The bill probably won’t even get a vote in committee: Republican opposition is reportedly so strong that Carter is likely to soft-pedal the bill to avoid the embarrassing spectacle of Republican committee members unanimously rejecting it. But should the bill somehow reach the floor of the House, it is safe to assume that roughly 90 percent of Republicans will vote against it. In addition, the bill would stand no chance in the Senate, and the president has said he would veto it.

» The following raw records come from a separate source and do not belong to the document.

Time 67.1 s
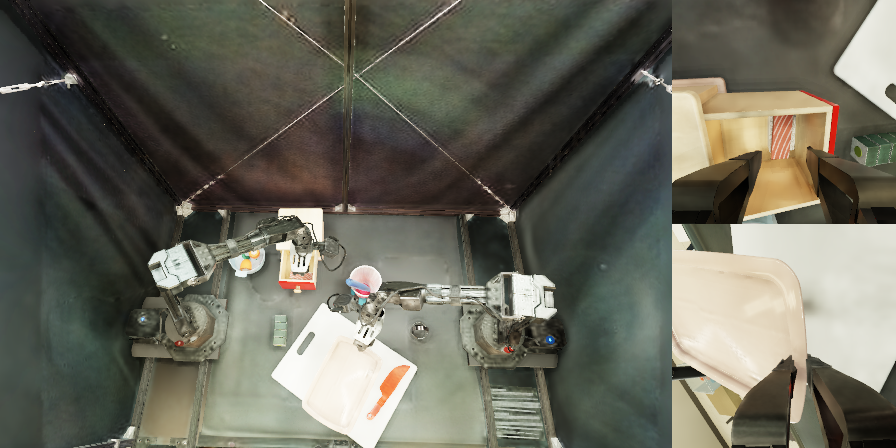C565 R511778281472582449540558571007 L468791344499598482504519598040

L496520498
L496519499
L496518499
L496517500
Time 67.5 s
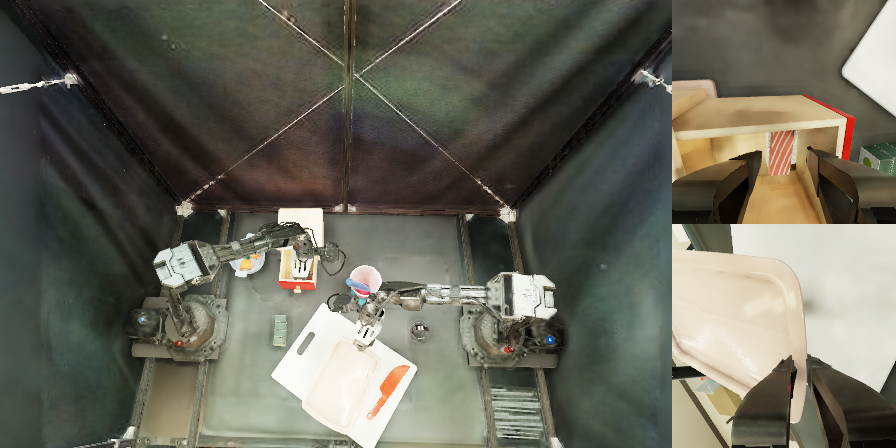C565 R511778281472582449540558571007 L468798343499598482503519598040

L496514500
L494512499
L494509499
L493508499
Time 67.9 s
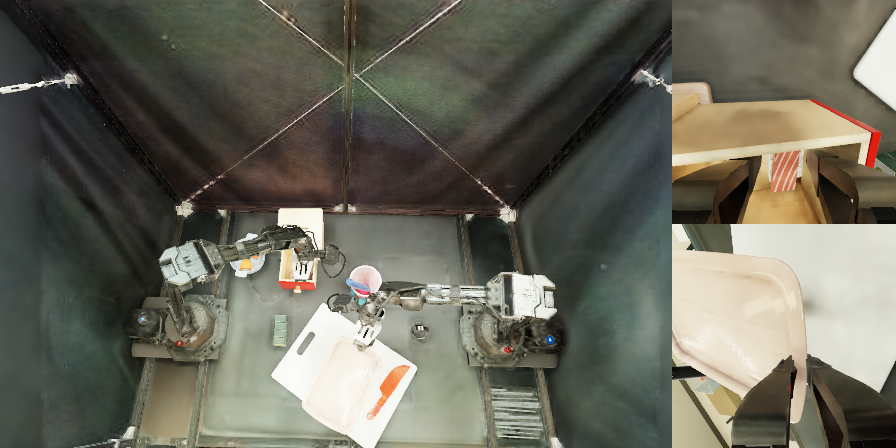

None of this has stopped Democrats from seizing the opportunity to claim that Republicans now want to raise taxes on the poor and middle class. President Biden bludgeoned Republicans from the presidential podium a week after it was reported that the bill would receive a vote. “National sales tax – that’s a great idea,” he said sarcastically. “It would raise taxes on the middle class by taxing thousands of everyday items, from groceries to gas, while cutting taxes for the wealthiest Americans.”

Later, Biden’s chief of staff openly mocked Carter on Twitter for his statement that if consumers don’t want to pay a 30 percent sales tax on some item, then “don’t buy it. It’s as simple as that.” Democrats are right to be confident they have the winning message there.

In fact, the Fair Tax Act has a long record of proving politically toxic. Back in 2010, The Wall Street Journal’s editorial board noted that Democrats had made effective use of the issue against Republican proponents of the Fair Tax: “These Democratic attacks are unfair and don’t mention the tax-cutting said of the proposal, but the attacks seem to work … voters rightly suspect that any new sales tax scheme will merely be piled on the current code.”

The past election cycle showed how Democrats are still succeeding in tagging mainstream GOP candidates with unrepresentative minority positions on tax policy. Before the midterms, Senator Rick Scott of Florida put out a list of policy ideas that included a remark that all Americans “should have skin in the game” when it comes to federal income taxes. (Currently, only about half of American households pay federal income tax in any given year.)

Even though Scott ultimately dropped the point, his status as chairman of the Senate Republican Campaign Committee gave Democrats what one Democratic operative called a fundraising “godsend,” enabling attack ads that painted all Republicans as plotting to raise taxes on retirees and low- and middle-income Americans. Republican candidates were forced to spend time and money distancing themselves from a proposal they did not support.

Such episodes risk undoing Republicans’ careful work over three decades of creating a clear contrast with the Democrats on taxes: Republicans won’t raise your taxes; Democrats will.

Keep in mind that eight states already have no personal income tax, nine states have a flat-rate income tax, and 10 states have a Republican leadership committed to phasing out personal income tax, first to a flat-rate tax and then to none. These states are paying for these policies with long-term efforts to keep spending below what can be sustainably funded from economic growth and revenues from sales and property taxes. The model for success over the past 10 years is North Carolina. More income-tax free states will eventually raise the question for voters nationwide: Why do we need a federal income tax?

All of this progress could be undermined if the Fair Tax proponents have their day. Imagine what Democrats will be able to do if they get the opportunity of an actual House vote on a federal sales tax. The Democratic Congressional Campaign Committee has already taken aim at House Republicans in competitive seats in recent elections with negative ads focused on the Fair Tax.

To mitigate the political damage already done, Republicans need to kill the bill. Denounce it. In public. Loudly. This may seem harsh, but it’s no less than the Fair Tax deserves.